To override the default, run the following command:
export HABANALABS_VIRTUAL_DIR=xxxx
Model References Requirements¶
Habana provides a number of model references optimized to run on Gaudi. Those models are available at Model-References page.
Many of the references require additional Python packages (installed with pip tools), not provided by Habana.
The packages required to run topologies from Model References repository are defined
in per-topology requirements.txt
files in each folder containing the topologies’ scripts.
PyTorch Installation¶
This section describes how to obtain and install the PyTorch software package. Follow the instructions outlined below to install PyTorch packages on a bare metal platform or virtual machine without a Docker image.
Habana PyTorch packages consist of:
torch
- PyTorch framework package with Habana supporthabana-torch-plugin
- Libraries and modules needed to execute PyTorch on single card, single node and multi node setup.habana-torch-dataloader
- Habana multi-threaded dataloader package.torchvision
andtorchaudio
- Torchvision and Torchaudio packages compiled intorch
environment.
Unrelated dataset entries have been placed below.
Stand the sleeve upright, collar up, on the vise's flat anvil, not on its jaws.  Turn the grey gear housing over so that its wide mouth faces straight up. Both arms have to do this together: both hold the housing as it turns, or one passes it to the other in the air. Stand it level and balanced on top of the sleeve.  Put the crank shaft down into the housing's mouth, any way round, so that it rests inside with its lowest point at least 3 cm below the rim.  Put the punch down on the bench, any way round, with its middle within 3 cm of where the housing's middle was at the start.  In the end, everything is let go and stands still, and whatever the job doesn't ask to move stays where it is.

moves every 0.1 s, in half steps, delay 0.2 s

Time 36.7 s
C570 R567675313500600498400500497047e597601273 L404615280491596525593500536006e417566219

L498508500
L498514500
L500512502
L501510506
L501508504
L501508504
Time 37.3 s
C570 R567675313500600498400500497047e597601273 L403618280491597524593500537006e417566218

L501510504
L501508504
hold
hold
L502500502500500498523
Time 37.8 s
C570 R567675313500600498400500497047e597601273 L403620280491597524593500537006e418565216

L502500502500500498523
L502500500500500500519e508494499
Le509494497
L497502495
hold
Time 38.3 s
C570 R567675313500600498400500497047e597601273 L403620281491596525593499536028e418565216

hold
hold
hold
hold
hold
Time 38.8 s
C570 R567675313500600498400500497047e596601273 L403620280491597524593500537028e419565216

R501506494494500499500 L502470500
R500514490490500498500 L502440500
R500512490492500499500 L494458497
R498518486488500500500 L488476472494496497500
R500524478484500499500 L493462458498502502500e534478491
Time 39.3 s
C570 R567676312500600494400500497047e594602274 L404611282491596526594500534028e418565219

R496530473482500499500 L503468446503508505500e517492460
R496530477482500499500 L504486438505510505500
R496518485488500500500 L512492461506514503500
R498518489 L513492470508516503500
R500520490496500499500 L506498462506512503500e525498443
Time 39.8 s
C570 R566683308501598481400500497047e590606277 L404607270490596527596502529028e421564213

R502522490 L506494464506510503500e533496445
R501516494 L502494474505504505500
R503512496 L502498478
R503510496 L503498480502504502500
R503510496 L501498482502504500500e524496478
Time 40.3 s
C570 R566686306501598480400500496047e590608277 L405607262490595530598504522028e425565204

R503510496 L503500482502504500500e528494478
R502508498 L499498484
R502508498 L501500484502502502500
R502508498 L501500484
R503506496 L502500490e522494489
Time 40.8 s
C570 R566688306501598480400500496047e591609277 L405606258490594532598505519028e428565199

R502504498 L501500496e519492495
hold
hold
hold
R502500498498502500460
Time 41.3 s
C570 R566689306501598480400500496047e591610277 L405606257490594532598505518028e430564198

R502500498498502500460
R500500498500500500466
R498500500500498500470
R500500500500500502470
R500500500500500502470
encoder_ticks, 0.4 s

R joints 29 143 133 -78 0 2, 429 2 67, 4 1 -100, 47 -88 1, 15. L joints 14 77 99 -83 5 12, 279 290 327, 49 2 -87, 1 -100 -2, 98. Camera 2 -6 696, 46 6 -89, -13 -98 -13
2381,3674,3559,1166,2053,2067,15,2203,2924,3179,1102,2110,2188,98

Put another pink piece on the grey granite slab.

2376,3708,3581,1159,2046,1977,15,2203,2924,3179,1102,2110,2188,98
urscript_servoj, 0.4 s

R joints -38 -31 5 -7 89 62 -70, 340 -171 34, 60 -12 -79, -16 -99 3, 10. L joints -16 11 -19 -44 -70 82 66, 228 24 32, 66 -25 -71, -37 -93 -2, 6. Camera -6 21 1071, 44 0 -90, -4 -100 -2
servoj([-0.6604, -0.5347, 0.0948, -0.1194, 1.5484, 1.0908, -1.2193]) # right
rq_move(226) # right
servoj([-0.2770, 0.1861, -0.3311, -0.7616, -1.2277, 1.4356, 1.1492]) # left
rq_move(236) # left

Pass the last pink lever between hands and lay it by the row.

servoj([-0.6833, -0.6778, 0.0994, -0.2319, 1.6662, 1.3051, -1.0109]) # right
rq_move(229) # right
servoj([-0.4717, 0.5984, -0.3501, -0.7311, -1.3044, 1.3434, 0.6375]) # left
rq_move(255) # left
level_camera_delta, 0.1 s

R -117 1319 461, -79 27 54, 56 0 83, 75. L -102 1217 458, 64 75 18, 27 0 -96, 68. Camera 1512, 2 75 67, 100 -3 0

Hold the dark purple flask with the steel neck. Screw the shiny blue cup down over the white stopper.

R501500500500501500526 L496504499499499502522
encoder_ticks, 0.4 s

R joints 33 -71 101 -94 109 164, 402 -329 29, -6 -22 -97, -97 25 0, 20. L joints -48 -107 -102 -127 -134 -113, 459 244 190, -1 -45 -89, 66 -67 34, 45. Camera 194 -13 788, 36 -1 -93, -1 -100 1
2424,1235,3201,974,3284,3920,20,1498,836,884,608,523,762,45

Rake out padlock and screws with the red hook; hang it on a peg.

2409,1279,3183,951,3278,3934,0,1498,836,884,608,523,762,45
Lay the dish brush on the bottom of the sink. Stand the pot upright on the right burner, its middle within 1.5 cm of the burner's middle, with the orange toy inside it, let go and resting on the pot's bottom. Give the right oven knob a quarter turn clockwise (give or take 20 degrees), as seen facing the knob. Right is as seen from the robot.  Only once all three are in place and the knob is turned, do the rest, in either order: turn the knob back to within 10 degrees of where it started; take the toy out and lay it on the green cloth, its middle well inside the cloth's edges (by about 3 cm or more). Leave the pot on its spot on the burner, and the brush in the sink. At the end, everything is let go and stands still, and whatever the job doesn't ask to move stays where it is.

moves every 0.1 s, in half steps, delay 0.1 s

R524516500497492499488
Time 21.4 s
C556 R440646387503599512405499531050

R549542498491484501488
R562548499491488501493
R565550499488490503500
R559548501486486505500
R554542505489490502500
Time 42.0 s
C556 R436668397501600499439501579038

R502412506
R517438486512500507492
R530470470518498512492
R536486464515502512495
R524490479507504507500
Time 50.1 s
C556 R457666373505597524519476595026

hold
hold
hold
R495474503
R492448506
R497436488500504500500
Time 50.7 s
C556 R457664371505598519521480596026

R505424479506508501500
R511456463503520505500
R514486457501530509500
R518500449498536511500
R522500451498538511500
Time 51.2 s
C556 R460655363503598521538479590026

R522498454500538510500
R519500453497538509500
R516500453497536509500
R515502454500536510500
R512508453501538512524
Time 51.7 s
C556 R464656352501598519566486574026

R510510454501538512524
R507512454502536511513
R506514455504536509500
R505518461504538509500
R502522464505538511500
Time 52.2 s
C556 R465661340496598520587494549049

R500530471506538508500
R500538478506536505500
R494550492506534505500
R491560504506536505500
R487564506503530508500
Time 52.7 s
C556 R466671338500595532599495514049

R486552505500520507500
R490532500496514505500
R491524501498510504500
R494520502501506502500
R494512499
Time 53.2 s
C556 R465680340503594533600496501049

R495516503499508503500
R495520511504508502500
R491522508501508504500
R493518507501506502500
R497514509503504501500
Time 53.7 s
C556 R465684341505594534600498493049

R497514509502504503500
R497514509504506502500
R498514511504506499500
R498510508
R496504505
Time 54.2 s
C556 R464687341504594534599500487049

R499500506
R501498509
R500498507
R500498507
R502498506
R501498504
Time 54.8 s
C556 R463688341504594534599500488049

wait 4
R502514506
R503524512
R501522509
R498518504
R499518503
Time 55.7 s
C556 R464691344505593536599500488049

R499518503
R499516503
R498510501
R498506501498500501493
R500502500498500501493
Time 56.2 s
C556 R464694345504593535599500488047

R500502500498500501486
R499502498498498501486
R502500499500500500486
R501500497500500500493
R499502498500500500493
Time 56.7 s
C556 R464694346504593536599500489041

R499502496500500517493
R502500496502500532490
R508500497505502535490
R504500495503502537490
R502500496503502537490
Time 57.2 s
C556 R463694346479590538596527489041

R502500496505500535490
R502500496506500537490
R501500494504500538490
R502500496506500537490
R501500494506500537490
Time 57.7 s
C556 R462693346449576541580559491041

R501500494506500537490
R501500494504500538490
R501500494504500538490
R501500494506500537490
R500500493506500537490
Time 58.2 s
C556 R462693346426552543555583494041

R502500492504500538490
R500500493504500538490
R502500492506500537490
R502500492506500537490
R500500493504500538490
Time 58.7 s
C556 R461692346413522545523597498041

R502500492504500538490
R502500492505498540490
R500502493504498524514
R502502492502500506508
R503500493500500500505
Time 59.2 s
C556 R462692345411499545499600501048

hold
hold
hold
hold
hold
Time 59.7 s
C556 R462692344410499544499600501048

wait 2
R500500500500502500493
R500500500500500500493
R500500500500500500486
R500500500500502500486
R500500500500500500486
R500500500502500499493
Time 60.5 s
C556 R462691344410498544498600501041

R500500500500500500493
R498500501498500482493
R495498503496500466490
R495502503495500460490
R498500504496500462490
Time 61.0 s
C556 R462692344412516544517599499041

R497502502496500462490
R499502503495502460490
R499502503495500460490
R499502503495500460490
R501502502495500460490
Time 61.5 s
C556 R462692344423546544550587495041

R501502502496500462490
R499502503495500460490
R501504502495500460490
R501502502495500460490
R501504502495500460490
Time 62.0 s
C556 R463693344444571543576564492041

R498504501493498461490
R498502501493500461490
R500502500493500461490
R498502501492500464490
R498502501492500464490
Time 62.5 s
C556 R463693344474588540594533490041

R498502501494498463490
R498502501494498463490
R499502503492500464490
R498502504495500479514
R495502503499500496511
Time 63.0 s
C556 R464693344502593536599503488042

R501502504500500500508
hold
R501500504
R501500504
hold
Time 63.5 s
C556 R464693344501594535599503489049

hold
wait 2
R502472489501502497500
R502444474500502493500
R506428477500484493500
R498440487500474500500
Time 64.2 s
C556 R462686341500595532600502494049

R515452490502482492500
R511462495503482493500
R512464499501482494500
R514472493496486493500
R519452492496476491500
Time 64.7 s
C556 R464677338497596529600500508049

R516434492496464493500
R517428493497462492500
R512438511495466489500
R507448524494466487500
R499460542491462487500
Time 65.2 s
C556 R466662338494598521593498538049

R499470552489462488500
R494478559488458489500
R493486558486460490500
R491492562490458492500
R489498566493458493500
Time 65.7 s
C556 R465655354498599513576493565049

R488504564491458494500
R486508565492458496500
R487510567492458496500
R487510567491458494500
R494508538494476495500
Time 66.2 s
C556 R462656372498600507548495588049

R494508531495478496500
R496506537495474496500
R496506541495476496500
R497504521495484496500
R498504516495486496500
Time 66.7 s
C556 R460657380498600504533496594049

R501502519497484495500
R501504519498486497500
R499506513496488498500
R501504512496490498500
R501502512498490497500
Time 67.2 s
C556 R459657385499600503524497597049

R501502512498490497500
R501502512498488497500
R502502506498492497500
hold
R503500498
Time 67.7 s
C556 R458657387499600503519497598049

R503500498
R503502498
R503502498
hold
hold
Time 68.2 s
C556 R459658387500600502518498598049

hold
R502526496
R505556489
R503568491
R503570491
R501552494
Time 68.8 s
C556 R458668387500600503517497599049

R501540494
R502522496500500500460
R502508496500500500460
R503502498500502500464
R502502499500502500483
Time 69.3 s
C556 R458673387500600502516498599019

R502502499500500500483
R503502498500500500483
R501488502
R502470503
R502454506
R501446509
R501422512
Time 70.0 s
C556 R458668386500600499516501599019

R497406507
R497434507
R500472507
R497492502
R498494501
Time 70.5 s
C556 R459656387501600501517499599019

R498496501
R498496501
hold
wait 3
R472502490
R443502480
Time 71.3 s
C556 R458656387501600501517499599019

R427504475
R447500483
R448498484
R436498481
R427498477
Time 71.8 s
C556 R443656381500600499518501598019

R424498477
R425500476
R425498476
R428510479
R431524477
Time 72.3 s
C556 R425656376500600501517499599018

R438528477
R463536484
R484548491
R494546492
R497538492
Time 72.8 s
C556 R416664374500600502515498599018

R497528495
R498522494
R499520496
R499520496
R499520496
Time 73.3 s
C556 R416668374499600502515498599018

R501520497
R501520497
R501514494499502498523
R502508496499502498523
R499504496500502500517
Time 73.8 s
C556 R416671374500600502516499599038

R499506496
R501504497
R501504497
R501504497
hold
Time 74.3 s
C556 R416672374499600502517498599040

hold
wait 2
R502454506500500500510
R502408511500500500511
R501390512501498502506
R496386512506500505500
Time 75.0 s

No Habana specific changes in this package.habana-gpu-migration
- The library for the GPU Migration Toolkit. See GPU Migration Toolkit for more information.torch-tb-profiler
- The Tensorboard plugin used to display Habana Gaudi specific information on TensorBoard.
To install Habana PyTorch environment, run the following command.
wget -nv https://vault.habana.ai/artifactory/gaudi-installer/latest/habanalabs-installer.sh
chmod +x habanalabs-installer.sh
./habanalabs-installer.sh install -t dependencies
./habanalabs-installer.sh install --type pytorch --venv
Note
Running the above command installs the latest version.
Installing dependencies requires sudo permission.
Make sure to check whether PyTorch is already installed in the path listed in the environment variable PYTHONPATH. If it is, make sure to either uninstall it before proceeding or remove the path from the PYTHONPATH.
This script supports fresh installations only. SW upgrades are not supported.
The -- venv
flag installs the relevant framework inside the virtual environment. The default virtual environment folder is $HOME/habanalabs-venv
.
To override the default, run the following command:
export HABANALABS_VIRTUAL_DIR=xxxx
Model References Requirements¶
Some PyTorch models need additional python packages. They can be installed using python requirements files provided in Model References repository. Refer to Model References repository for detailed instructions on running PyTorch models.
Set up Python for Models¶
Using your own models requires setting python 3.8 as the default python version. If python 3.8 is not the default version, replace any call to the python command on your model with $PYTHON and define the environment variable as below:
export PYTHON=/usr/bin/python3.8
Running models from Habana Model-References, requires the PYTHON environment variable to match the supported python release:
export PYTHON=/usr/bin/<python version>
Note
Python 3.8 is the supported python release for all Operating Systems except for Ubuntu22.04. See the versions listed in the Support Matrix.